平淡的生活過得很快,每天跟着車送水,雖然沒有午休但是我在車上睡的時間還真不少。由於是要進行體力勞動,所以我和王輝的飯量也是很驚人。
每天早上起來我們都會用電飯鍋燜一鍋米飯,然後中午回來的時候到集市上提一份麻辣燙外加一份涼皮當菜。到家後一人一大碗米飯,那吃的每次都是飽飽的。之所以不要命似的吃,最重要的還是你永遠不知道下一車會送到哪裡去,有時候一趟來回就是一天過去了,忍飢挨餓的還要幹這只種重體力活,那種勞累你無法想象。
2017年7月22日,來了幾天了,今天王輝在送完一趟後,照常和我吃了午飯。吃飯的時候,王輝囑咐我讓我把早早凍在冰箱裡的過期的礦泉水拿出來,放在車上。下午,我們兩個會出一趟遠門。

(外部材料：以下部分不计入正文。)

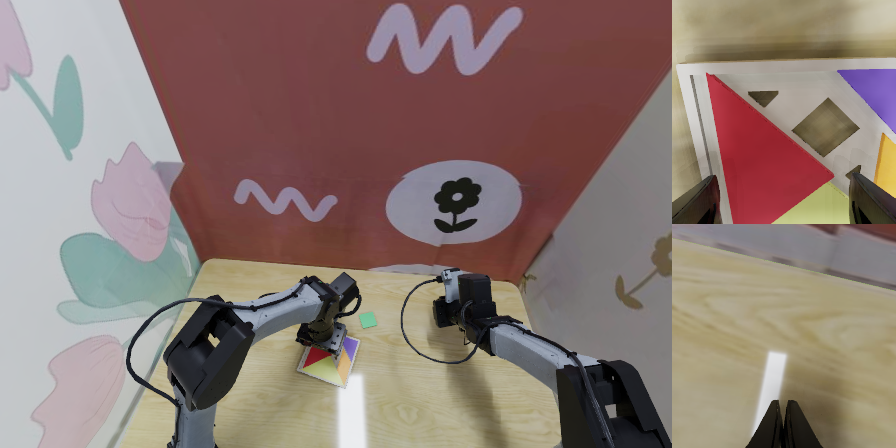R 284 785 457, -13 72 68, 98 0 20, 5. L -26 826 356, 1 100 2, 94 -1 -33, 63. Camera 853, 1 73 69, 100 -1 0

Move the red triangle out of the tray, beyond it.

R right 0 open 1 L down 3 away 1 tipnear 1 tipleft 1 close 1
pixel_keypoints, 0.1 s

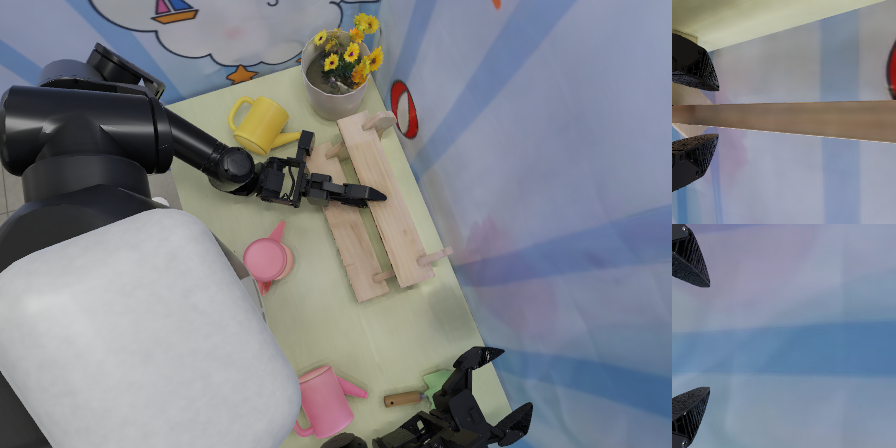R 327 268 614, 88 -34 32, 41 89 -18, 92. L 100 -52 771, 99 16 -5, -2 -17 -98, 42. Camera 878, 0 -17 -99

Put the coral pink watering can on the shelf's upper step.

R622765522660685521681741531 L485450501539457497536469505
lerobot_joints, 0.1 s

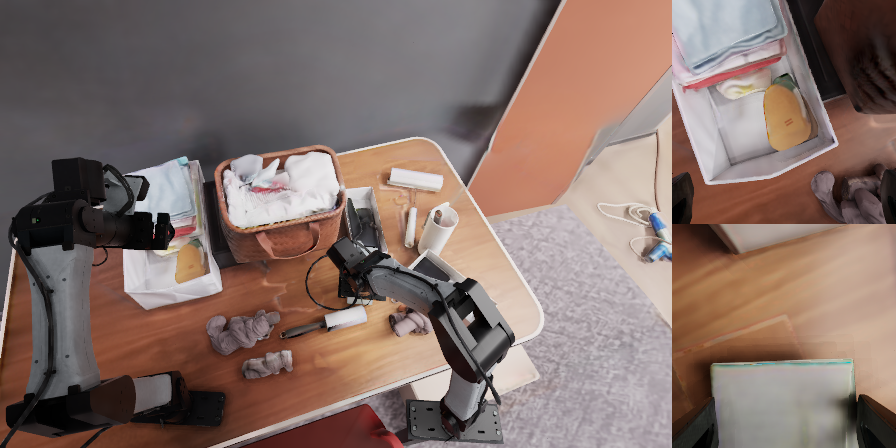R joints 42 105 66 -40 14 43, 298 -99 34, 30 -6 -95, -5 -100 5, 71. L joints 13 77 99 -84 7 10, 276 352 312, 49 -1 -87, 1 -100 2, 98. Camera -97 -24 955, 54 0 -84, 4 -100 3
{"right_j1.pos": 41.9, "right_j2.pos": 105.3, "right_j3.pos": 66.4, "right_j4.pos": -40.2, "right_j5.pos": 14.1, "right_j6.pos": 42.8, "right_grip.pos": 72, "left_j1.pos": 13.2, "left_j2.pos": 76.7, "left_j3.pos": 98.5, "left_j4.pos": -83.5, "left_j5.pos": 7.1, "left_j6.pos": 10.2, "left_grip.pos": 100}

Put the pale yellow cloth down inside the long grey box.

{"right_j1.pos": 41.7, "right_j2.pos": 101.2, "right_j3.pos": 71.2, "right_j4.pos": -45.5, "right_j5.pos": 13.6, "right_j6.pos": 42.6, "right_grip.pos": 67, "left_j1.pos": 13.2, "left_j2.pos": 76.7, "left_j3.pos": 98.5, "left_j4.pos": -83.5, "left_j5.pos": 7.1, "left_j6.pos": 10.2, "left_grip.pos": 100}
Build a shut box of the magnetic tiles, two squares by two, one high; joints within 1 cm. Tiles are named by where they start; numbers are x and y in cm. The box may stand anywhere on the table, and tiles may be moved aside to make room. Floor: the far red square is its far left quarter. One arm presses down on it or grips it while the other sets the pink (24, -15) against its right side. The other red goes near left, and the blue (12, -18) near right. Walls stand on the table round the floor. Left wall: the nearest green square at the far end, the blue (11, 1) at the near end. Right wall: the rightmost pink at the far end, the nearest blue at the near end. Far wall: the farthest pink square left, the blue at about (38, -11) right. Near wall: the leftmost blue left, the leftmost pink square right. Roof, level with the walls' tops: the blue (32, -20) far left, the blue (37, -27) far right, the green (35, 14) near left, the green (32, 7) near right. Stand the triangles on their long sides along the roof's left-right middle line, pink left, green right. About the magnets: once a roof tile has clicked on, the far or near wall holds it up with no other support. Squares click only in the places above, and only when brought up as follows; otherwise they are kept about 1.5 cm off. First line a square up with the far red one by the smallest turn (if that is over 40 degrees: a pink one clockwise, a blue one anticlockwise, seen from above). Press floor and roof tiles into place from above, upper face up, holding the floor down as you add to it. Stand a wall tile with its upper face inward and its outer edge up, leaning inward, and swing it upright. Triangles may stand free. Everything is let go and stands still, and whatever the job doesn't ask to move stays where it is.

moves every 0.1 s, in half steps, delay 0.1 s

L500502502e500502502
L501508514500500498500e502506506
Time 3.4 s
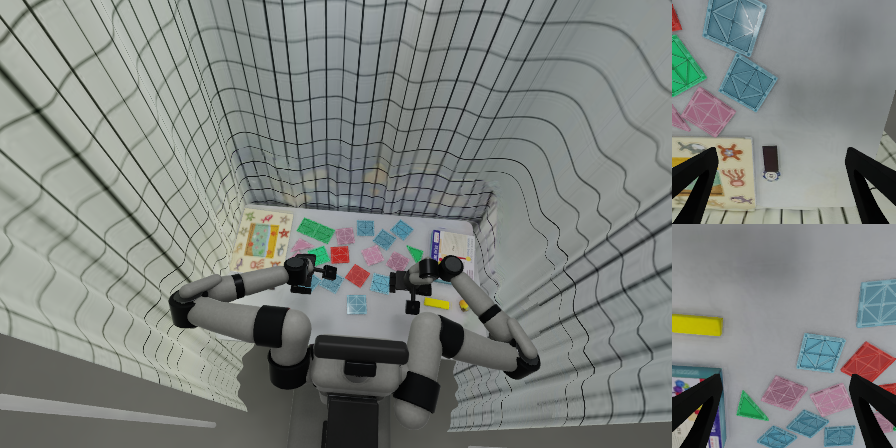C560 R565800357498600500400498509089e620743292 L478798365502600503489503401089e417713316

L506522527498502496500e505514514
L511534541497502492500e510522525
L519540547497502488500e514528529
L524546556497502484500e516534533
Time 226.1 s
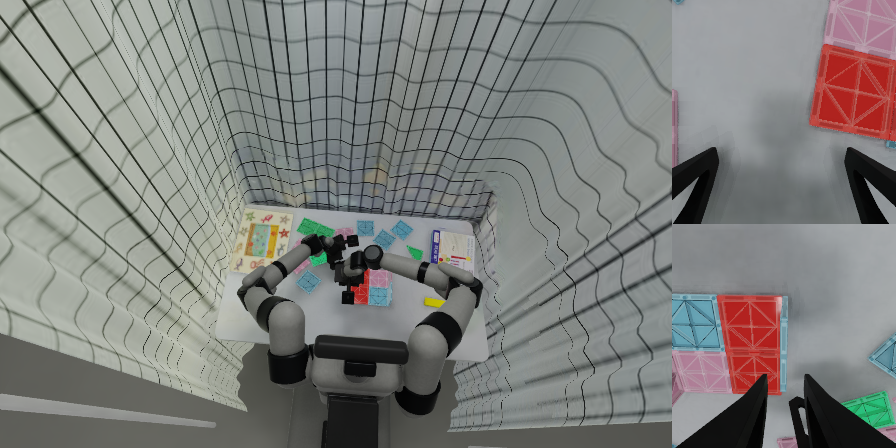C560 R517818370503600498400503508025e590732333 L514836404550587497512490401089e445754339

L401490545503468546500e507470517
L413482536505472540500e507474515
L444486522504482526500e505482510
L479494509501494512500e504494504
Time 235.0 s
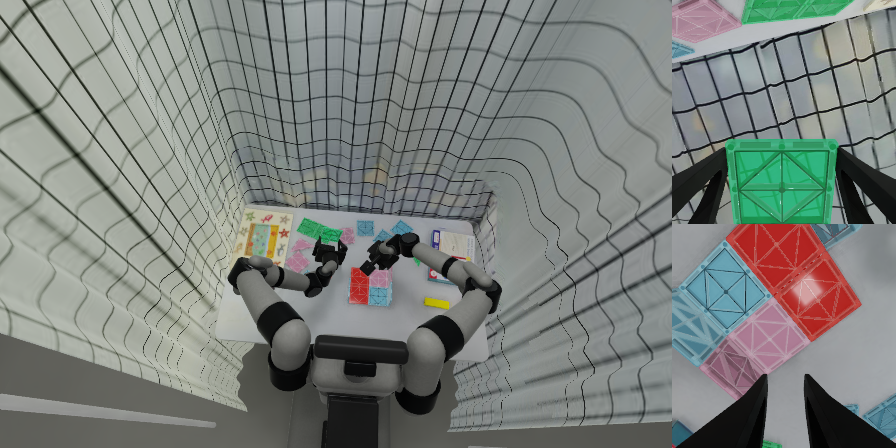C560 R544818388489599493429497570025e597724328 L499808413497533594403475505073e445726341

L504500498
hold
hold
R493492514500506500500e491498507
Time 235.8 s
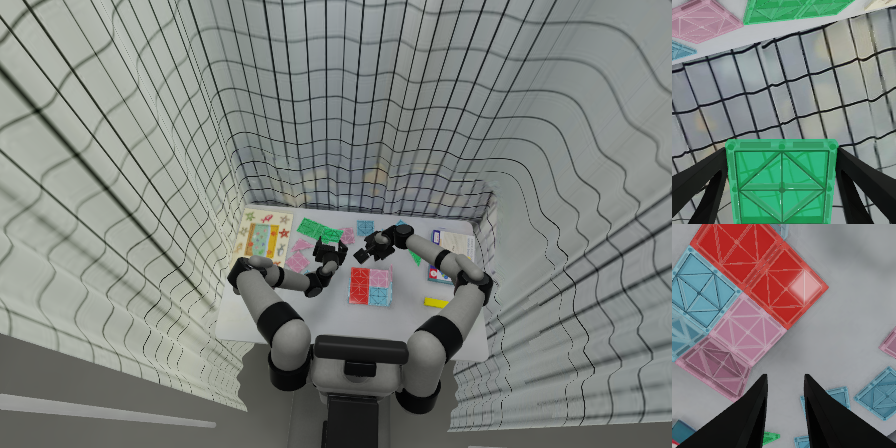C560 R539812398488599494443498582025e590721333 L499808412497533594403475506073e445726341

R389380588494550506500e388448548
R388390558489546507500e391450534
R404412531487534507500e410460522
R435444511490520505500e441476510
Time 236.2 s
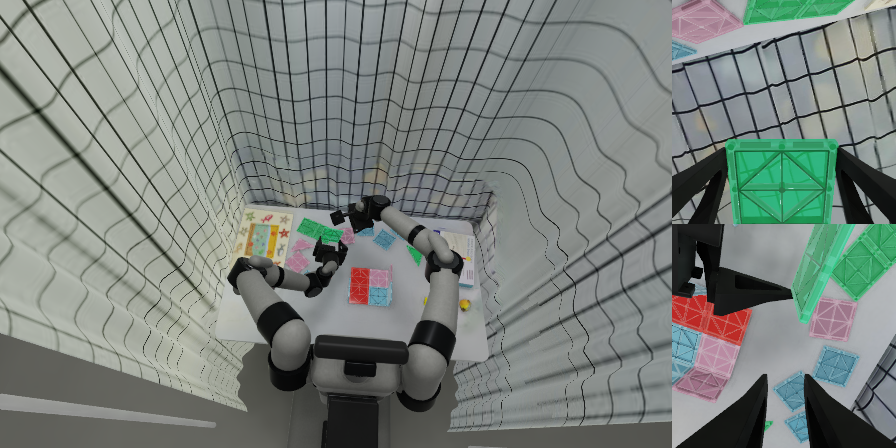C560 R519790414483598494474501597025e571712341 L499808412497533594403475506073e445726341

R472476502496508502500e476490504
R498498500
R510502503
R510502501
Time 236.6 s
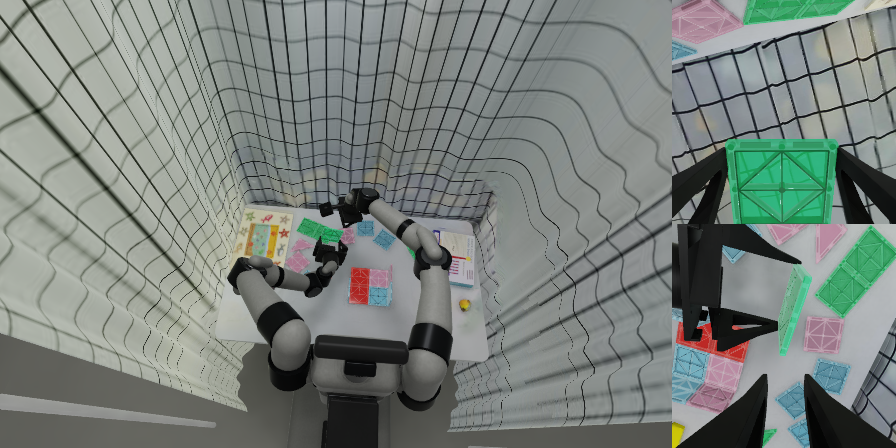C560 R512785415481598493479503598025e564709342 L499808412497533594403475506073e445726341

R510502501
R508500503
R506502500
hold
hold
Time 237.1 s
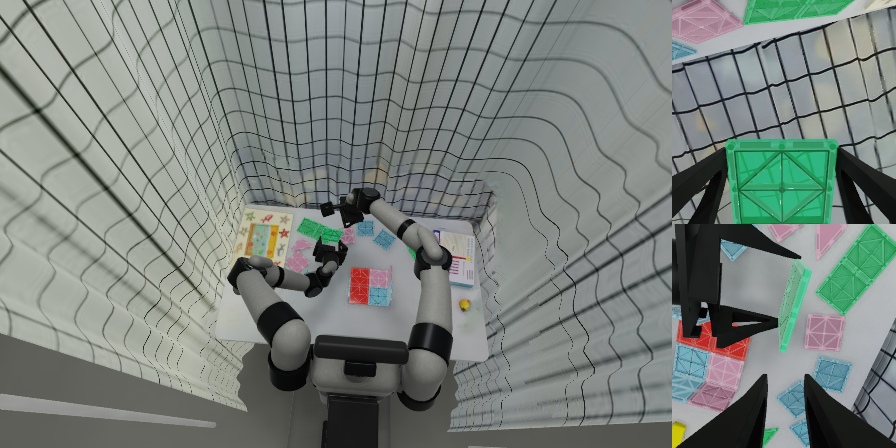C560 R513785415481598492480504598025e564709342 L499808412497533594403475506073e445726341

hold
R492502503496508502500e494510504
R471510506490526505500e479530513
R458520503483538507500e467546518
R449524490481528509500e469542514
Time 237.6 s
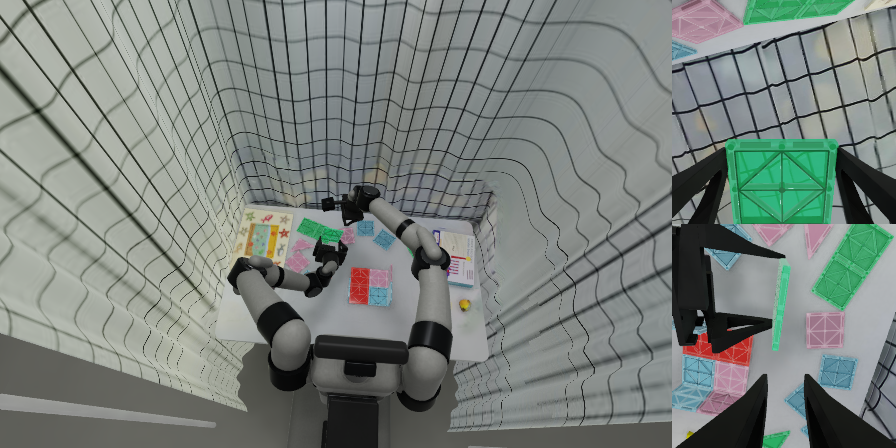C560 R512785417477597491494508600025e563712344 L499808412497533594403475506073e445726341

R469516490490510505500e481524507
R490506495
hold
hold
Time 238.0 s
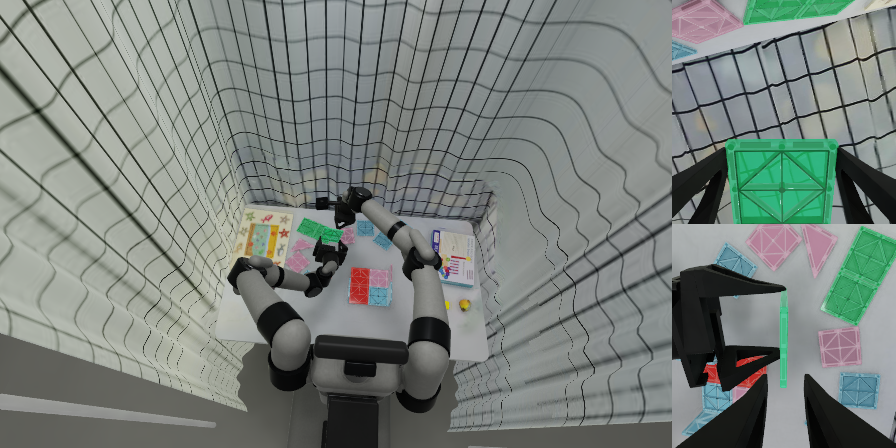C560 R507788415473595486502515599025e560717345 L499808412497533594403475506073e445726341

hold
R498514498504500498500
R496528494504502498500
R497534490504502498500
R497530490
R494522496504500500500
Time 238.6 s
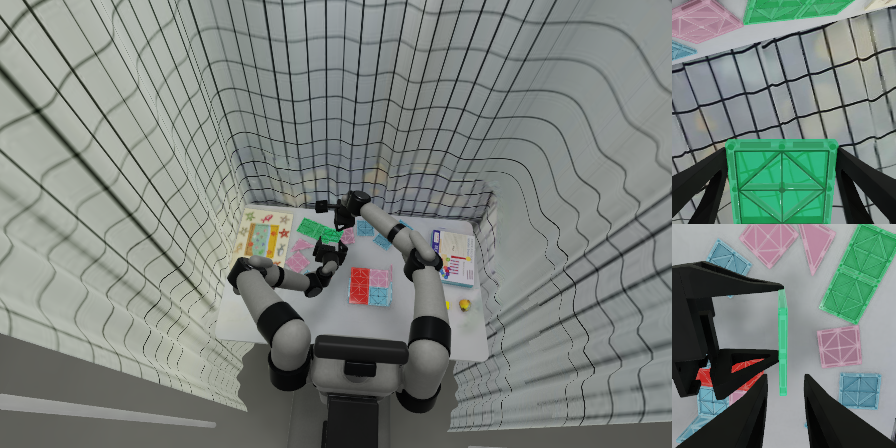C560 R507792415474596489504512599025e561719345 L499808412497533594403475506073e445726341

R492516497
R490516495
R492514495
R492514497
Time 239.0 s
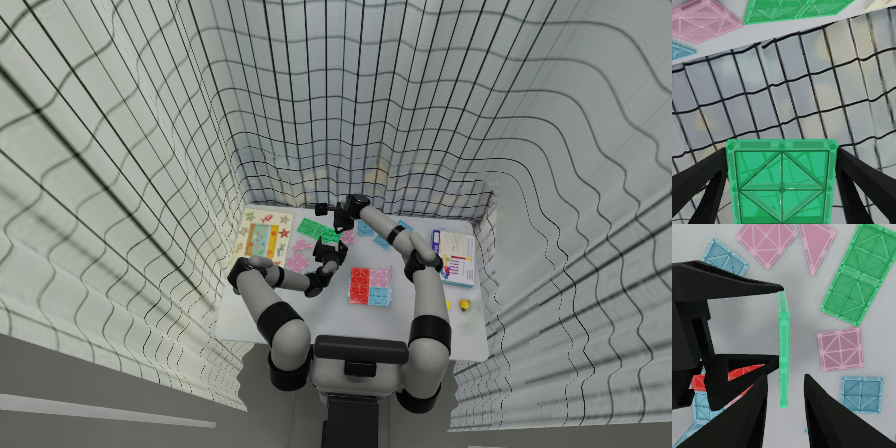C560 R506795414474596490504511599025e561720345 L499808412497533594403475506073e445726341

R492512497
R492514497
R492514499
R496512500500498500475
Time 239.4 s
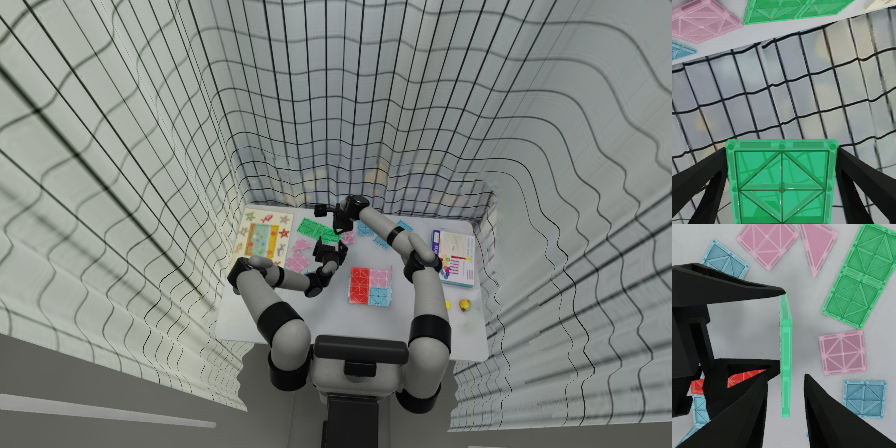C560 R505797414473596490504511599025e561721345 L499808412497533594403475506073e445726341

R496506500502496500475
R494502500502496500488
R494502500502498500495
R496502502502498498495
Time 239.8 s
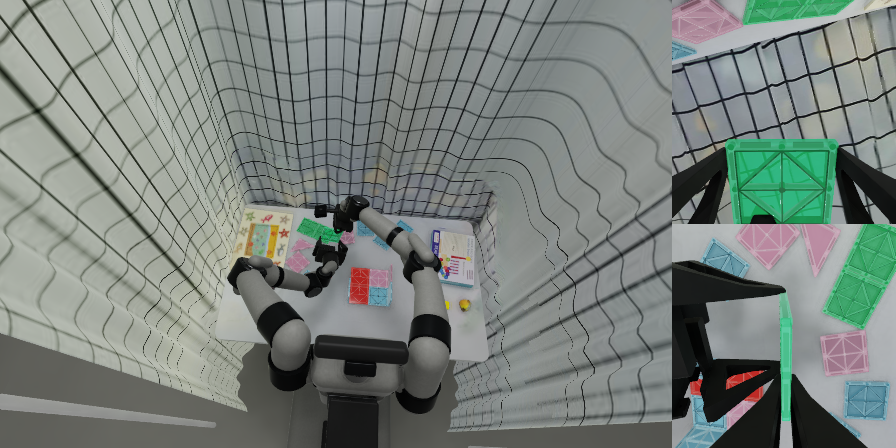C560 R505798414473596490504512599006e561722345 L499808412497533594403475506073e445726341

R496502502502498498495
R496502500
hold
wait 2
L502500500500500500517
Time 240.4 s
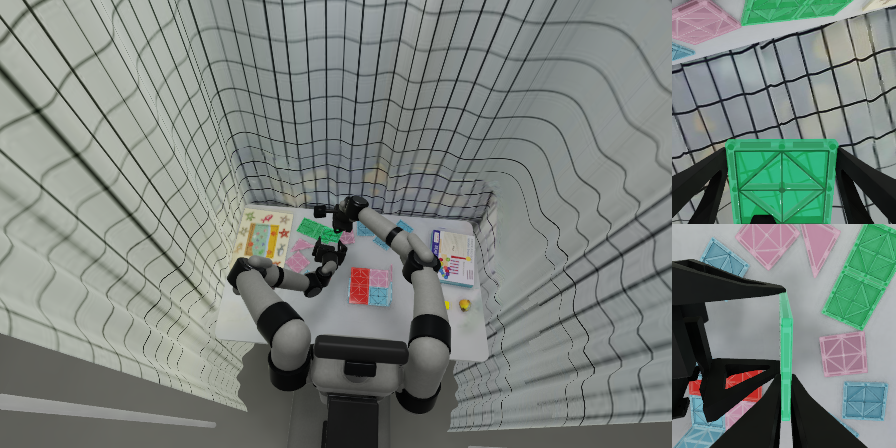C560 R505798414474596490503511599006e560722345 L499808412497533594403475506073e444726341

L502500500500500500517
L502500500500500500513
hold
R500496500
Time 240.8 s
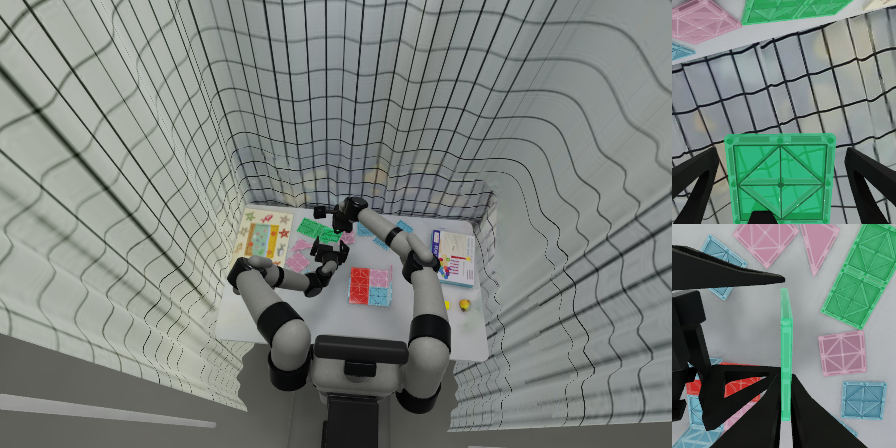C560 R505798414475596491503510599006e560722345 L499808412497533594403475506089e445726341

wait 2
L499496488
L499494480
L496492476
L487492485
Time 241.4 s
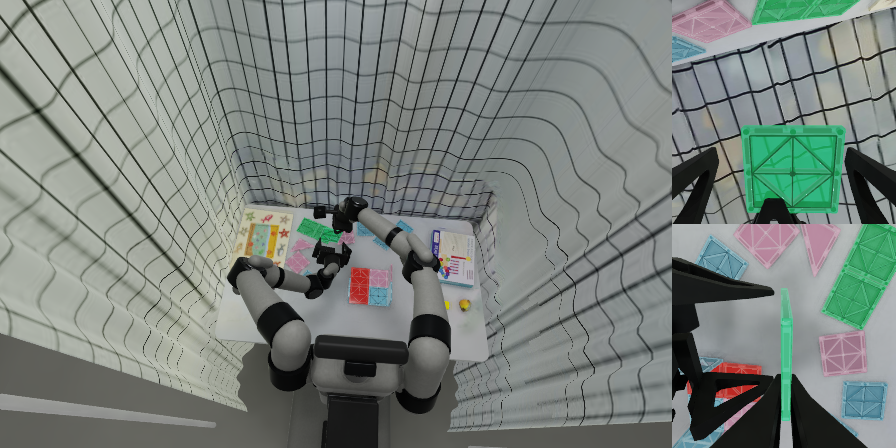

在寧東的這兩天裡,我們沒錢也不能和倉庫裡的水,因爲那裡是有監控的,喝了需要照價買的。而我倆也不用自己裝水,因爲這裡有很多過期了的礦泉水,是那種帶着甜味的水。原本我還本着過期水不能喝的態度,可是沒有兩天,就頂不住了。每次裝完貨,卸完貨都會出一身的汗,一兩次還行,可是一天平均出五次車,那就是十次汗,鐵人都得補充鐵漿了不是,何況是人呢。自己提前涼水的話,一兩瓶子又不夠喝,買大瓶子又懶,所以就喝着吧,反正那王輝不是還沒死嘛。
吃完飯,我裝了水,我們就出發了,目的地是距離基地倉庫五十幾公里外的馬家灘。王輝開着車,我們兩個頂着大太陽,忍受着沒有空調的車內高溫,行駛在柏油路上。汗水不要錢的從我的腦門滴落,後背就沒有幹過,好在這幾天我已經習慣了。習慣是一種可怕的力量啊。
後車廂里拉着滿滿高高的一車廂貨,車子不敢跑的太快,不然就是活膩了。一路上的道路很是規律,車道由多到少,路面逐漸變得粗糙。最後就只是成了來往的兩車道了。
坐在車上,高溫逐漸讓我變得瞌睡,中午本來就沒有睡覺,勞累外加悶熱很快就將我搞定了。
突然,王輝喊了一聲將我叫醒,我眯着眼睛看他。就看見他眼睛眯成了縫,要不是在開車我都以爲他閉着眼睛呢。“你看着點路,我開着開着容易睡着了,要是車跑偏了你還得看着點呢”王輝又說到。聽他這樣說,我就是一個機靈,連忙拍了拍臉,讓自己清醒,然後乖乖的爲了自己的小命看路。
車子又走了一段路程,大約走了一半了吧。我又睡着了,這次我實在是沒頂住,即使是小命受到了威脅,我依然睡着了。這不是我不想活了,而是媽的我習慣了車上睡覺了。也可能是我在睡覺和可能會死之間做出了選擇吧,反正我睡着了管他那麼多呢。
在車上睡覺,一般除了會繼續冒汗外,唯一和晚上的區別就是它不會做夢。天知道又是多久之後,我被急剎車帶來的慣性給送飛了出去,還好我係着安全帶,不然就慘了。
迷迷糊糊當中的我突然被驚醒,大腦還是記起了自己的使命,媽的我不會出車禍了吧。這是我的第一反應,然後就是,不痛,沒意外的話,車正常停下了。可是這一下給我嚇的確實不輕啊。我連忙四處張望,原來是停在了路邊的石子路上啊。這個時候,王輝說到,我剛纔在路上睡着了,然後一輛大車過去帶起的沙子給我打醒了。咱倆在這睡一會吧,睡醒了再出發。我當然是沒有意見,畢竟清醒了之後小命還是要緊的。
就這樣,我倆在休息了半個小時後,再次出發了,時間是兩點三十。在又睡了半個小時後,我就不在瞌睡了。我們兩個有驚無險的在一個小時後到達了目的地。
卸完貨都四點多了,這個時候肚皮已經有些餓了。可是,歸途依舊需要一個小時多才能回家。
所幸,回家的時候溫度已經不在炎熱。天上開始出現了雲朵。在路過一處山坳的時候還下雨了呢,雖然是局部降雨,但是也讓我心情大好。太陽開始西落了,雲彩擋住了大半的夕陽,僅留幾縷天光透雲而出。看着遠天的光,和這一望無際的淺綠色的荒灘我不由得出了神。